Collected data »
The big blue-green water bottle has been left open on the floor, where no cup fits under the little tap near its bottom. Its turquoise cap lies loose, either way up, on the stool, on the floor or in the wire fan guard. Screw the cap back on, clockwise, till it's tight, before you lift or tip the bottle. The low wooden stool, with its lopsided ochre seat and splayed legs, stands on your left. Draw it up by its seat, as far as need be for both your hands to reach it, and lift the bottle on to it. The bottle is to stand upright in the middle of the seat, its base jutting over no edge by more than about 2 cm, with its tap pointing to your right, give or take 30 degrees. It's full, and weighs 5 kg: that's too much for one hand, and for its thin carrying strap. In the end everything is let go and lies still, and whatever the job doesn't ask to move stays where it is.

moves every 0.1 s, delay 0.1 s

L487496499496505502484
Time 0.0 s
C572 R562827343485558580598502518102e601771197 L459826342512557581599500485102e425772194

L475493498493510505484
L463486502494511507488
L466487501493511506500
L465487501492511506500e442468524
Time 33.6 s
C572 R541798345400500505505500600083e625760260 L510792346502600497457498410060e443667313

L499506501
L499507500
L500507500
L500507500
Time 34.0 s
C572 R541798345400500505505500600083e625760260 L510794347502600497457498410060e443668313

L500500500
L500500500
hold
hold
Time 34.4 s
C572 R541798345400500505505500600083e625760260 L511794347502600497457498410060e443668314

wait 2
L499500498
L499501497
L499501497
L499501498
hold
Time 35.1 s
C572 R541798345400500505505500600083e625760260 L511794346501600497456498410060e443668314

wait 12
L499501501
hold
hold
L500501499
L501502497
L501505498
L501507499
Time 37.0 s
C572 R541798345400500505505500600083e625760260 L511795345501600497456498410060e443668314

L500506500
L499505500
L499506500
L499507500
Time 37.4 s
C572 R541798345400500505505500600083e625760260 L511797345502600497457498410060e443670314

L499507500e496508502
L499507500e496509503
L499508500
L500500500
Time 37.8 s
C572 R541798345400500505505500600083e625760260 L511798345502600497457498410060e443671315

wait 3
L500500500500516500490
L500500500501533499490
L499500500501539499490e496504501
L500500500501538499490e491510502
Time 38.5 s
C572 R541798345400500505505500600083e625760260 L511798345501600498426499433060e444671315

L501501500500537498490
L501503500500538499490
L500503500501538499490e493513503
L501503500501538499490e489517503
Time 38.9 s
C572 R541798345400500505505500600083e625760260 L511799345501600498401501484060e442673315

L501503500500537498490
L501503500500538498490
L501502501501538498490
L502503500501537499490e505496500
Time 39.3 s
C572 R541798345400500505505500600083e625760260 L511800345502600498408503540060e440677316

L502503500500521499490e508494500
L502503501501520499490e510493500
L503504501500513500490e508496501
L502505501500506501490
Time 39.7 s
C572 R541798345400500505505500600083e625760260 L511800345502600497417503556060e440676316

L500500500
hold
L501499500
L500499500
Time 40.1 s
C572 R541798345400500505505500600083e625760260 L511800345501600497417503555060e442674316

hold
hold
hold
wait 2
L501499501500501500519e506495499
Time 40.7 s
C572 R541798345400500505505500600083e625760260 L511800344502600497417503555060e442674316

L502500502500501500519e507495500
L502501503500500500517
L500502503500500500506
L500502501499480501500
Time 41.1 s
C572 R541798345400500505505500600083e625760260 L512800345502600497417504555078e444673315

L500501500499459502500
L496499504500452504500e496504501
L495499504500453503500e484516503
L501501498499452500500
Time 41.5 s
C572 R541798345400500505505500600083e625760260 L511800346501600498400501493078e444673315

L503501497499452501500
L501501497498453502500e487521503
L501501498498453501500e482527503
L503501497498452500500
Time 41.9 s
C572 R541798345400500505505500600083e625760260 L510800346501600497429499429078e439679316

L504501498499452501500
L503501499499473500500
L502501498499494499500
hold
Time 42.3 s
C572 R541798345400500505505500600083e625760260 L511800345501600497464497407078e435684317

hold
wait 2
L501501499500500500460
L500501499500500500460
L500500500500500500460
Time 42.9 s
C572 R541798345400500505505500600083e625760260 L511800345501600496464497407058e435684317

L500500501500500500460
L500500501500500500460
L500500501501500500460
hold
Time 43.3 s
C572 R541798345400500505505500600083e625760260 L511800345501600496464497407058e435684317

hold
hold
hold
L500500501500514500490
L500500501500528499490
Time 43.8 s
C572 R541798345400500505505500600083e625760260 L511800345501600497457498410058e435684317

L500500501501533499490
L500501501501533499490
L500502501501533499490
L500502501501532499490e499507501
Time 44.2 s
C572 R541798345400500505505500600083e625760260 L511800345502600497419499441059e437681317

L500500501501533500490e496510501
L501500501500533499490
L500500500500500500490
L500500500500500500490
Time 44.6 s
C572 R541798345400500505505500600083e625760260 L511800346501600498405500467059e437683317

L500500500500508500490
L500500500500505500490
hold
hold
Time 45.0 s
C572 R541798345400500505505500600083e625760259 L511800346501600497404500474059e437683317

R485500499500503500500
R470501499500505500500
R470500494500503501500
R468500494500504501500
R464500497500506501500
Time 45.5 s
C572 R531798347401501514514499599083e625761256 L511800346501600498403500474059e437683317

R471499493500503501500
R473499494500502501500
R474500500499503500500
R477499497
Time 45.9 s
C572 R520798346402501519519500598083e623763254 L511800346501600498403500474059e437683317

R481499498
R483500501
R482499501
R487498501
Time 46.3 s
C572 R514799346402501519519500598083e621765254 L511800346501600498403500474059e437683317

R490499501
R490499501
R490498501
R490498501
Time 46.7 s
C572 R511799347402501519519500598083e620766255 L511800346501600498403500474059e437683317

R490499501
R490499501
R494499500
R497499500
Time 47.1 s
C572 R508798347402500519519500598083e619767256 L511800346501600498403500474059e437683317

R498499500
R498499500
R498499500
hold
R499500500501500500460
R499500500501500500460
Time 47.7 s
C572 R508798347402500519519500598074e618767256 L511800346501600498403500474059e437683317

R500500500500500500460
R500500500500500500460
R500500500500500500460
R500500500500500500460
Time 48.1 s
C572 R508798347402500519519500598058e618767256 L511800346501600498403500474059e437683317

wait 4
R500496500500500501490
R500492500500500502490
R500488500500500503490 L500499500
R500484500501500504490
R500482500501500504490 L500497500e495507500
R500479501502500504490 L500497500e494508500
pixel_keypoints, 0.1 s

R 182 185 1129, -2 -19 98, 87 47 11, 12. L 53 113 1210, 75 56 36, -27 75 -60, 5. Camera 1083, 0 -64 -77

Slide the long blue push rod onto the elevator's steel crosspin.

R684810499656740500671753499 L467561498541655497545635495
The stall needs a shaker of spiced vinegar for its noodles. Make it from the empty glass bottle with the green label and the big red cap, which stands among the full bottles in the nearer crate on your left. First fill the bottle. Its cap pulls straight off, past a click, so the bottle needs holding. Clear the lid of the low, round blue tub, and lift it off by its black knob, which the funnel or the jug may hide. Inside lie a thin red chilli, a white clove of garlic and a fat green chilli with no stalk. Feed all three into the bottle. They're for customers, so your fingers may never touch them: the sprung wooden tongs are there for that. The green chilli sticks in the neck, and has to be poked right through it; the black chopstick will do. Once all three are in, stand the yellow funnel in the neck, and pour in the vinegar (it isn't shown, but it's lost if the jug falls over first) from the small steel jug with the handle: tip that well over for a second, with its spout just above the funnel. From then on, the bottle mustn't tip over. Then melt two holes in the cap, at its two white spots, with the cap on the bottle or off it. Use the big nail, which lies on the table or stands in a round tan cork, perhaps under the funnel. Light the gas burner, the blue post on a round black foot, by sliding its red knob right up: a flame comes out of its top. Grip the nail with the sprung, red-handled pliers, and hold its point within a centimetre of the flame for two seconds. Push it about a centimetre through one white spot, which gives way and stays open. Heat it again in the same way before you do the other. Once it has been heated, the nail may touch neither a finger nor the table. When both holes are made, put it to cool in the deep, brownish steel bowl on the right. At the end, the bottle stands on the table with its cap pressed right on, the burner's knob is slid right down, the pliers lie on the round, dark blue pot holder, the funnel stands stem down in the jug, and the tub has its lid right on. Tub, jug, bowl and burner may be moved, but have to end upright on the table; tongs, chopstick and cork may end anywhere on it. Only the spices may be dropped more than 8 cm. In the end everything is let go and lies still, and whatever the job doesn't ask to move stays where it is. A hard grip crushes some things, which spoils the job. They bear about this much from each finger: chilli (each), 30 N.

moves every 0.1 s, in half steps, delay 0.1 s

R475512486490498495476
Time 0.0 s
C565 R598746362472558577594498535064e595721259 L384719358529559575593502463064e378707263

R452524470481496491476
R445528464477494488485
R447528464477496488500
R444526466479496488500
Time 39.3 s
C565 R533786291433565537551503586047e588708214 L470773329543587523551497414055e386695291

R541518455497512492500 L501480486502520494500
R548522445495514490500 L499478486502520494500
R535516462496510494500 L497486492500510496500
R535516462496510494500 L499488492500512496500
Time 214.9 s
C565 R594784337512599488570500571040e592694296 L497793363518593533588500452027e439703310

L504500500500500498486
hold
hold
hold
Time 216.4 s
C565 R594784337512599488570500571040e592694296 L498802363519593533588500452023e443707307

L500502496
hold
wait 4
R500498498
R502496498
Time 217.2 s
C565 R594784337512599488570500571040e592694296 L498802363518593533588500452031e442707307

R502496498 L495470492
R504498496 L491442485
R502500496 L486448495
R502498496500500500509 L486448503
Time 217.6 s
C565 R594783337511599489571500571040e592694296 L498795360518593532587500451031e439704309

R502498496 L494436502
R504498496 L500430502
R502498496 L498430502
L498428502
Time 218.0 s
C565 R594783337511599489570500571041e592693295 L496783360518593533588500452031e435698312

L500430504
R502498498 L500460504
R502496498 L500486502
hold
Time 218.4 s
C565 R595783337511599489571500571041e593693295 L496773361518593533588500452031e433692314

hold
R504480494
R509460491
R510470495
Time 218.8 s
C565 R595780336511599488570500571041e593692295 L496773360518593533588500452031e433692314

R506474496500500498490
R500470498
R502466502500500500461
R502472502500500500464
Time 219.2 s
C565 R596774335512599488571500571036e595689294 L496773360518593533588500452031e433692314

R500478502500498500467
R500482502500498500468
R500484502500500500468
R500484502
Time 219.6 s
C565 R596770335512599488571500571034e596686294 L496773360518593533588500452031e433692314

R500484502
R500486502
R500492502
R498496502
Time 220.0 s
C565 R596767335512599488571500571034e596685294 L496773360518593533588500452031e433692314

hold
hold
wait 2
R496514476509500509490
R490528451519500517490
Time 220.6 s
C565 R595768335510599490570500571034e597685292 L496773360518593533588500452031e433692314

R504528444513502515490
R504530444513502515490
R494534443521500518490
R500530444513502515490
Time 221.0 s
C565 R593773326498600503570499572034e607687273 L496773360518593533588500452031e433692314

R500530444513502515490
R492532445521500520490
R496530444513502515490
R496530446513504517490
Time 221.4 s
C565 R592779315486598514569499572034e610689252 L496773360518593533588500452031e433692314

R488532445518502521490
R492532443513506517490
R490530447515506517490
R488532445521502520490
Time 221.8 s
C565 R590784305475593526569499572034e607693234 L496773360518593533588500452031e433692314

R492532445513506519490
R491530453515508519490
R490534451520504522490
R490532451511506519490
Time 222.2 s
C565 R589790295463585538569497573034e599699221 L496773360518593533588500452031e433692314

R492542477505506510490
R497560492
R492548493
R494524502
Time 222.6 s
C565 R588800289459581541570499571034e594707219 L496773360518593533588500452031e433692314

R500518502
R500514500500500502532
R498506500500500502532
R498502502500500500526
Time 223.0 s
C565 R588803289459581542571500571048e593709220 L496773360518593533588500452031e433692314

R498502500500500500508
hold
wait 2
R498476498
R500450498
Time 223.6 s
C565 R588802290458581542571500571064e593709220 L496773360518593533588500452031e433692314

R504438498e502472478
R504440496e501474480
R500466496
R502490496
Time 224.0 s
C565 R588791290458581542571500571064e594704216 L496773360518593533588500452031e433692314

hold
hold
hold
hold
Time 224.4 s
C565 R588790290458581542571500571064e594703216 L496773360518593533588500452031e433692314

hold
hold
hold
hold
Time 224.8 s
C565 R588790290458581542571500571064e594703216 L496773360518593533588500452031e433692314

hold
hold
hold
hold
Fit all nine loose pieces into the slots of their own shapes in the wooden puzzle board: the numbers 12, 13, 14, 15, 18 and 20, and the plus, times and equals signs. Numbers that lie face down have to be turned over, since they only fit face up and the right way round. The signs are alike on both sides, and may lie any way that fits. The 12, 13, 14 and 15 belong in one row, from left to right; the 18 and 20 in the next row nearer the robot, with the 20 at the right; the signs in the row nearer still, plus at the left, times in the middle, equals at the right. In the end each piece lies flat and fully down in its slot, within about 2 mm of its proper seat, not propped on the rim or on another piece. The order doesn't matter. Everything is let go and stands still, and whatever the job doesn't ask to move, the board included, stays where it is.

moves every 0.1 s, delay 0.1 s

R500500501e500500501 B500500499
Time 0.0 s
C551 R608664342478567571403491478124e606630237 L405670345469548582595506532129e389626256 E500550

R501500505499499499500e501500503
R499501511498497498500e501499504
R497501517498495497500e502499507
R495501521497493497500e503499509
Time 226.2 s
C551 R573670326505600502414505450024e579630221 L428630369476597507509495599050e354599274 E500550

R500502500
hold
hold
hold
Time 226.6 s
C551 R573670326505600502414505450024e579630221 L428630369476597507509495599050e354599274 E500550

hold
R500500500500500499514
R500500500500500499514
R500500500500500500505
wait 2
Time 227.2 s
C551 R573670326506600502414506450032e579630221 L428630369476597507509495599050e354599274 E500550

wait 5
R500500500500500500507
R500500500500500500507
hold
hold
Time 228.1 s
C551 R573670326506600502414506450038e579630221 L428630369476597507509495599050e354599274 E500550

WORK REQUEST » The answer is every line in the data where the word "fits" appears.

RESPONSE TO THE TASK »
The big blue-green water bottle has been left open on the floor, where no cup fits under the little tap near its bottom. Its turquoise cap lies loose, either way up, on the stool, on the floor or in the wire fan guard. Screw the cap back on, clockwise, till it's tight, before you lift or tip the bottle. The low wooden stool, with its lopsided ochre seat and splayed legs, stands on your left. Draw it up by its seat, as far as need be for both your hands to reach it, and lift the bottle on to it. The bottle is to stand upright in the middle of the seat, its base jutting over no edge by more than about 2 cm, with its tap pointing to your right, give or take 30 degrees. It's full, and weighs 5 kg: that's too much for one hand, and for its thin carrying strap. In the end everything is let go and lies still, and whatever the job doesn't ask to move stays where it is.
Fit all nine loose pieces into the slots of their own shapes in the wooden puzzle board: the numbers 12, 13, 14, 15, 18 and 20, and the plus, times and equals signs. Numbers that lie face down have to be turned over, since they only fit face up and the right way round. The signs are alike on both sides, and may lie any way that fits. The 12, 13, 14 and 15 belong in one row, from left to right; the 18 and 20 in the next row nearer the robot, with the 20 at the right; the signs in the row nearer still, plus at the left, times in the middle, equals at the right. In the end each piece lies flat and fully down in its slot, within about 2 mm of its proper seat, not propped on the rim or on another piece. The order doesn't matter. Everything is let go and stands still, and whatever the job doesn't ask to move, the board included, stays where it is.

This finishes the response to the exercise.